Actor Samuel Jimah is not one for stating the obvious.

Acknowledging the Oscars and other accolades for Steve McQueen’s 12 Years A Slave (2013), he notes: ‘We already know they got captured. I would like to see someone produce a film about black people before slavery.’

On Black History Month, imported from the USA in 1987 and now something of a British tradition, he says: ‘I don’t have to wait till this month to appreciate being black or what my ancestors did,’ adding, ‘as a black man, every day is my history.’

Jimah moved to East London from Nigeria in 2000. A recent UEL graduate (Theatre Studies, 2012), he is already making a name for himself as a professional actor.

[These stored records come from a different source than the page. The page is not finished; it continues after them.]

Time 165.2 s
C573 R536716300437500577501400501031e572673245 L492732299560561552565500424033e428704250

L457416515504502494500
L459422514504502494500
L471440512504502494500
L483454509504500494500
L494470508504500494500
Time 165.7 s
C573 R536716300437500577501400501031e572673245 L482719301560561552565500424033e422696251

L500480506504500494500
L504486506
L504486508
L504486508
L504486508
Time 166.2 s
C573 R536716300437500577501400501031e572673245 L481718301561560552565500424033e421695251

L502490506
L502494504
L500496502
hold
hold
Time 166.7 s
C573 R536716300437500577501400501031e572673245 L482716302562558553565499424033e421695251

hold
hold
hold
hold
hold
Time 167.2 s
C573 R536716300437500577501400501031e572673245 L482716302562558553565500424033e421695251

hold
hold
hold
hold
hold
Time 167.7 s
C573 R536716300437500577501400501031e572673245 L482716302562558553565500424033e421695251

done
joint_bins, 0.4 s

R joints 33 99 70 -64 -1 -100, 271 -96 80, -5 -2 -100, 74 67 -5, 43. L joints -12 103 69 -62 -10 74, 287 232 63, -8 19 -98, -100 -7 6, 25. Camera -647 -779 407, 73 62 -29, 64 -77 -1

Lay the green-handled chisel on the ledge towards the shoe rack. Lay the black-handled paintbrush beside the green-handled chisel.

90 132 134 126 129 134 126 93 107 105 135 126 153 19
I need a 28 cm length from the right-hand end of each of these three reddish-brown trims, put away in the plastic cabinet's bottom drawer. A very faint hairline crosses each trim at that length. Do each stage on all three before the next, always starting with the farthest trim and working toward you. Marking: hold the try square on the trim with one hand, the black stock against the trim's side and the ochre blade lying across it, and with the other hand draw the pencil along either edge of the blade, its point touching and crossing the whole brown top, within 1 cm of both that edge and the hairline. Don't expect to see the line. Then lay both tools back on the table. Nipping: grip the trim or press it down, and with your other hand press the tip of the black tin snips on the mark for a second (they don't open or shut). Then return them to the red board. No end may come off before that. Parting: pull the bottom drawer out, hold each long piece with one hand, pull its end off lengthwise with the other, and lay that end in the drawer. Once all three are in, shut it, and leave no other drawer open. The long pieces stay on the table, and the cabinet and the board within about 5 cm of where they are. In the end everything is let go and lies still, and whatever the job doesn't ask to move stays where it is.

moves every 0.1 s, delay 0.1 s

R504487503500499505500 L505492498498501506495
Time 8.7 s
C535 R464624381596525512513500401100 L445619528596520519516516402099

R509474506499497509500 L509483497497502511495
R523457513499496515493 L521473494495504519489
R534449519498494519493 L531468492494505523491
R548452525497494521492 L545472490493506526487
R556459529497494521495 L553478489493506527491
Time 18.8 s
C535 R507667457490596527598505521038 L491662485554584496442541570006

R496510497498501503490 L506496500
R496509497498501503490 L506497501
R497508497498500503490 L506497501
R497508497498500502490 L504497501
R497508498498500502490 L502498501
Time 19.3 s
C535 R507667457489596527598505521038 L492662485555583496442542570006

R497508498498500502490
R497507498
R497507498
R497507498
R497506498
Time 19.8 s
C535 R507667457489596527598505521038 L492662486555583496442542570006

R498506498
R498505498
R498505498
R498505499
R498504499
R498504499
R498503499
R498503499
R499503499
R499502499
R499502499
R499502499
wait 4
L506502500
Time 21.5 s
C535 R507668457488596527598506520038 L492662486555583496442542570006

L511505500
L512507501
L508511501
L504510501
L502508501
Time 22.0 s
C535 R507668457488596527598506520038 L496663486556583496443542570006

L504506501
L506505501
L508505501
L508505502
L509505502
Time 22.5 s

But as well as competing to win parts, he is also battling against the typecasting which often goes with the particular kind of part he is often offered – what he calls ‘same old, same old bad guy’.

‘I have a naturally stern face anyways,’ Jimah explained, ‘and I can come across as intimidating even if I am not trying to.’

But that does not mean he is only entitled to play thugs, drug dealers and villains:

‘Your stereotypical gangster types, are the roles I often get. I know I could do more but from first impression that is what is given.’

Jimah could not help sounding a little disheartened when he said this, but brightened up noticeably when asked about his recent lead role as Oberon in William Shakespeare’s A Midsummer Night’s Dream – a romantic comic fantasy about as far away from Top Boy as anyone can be.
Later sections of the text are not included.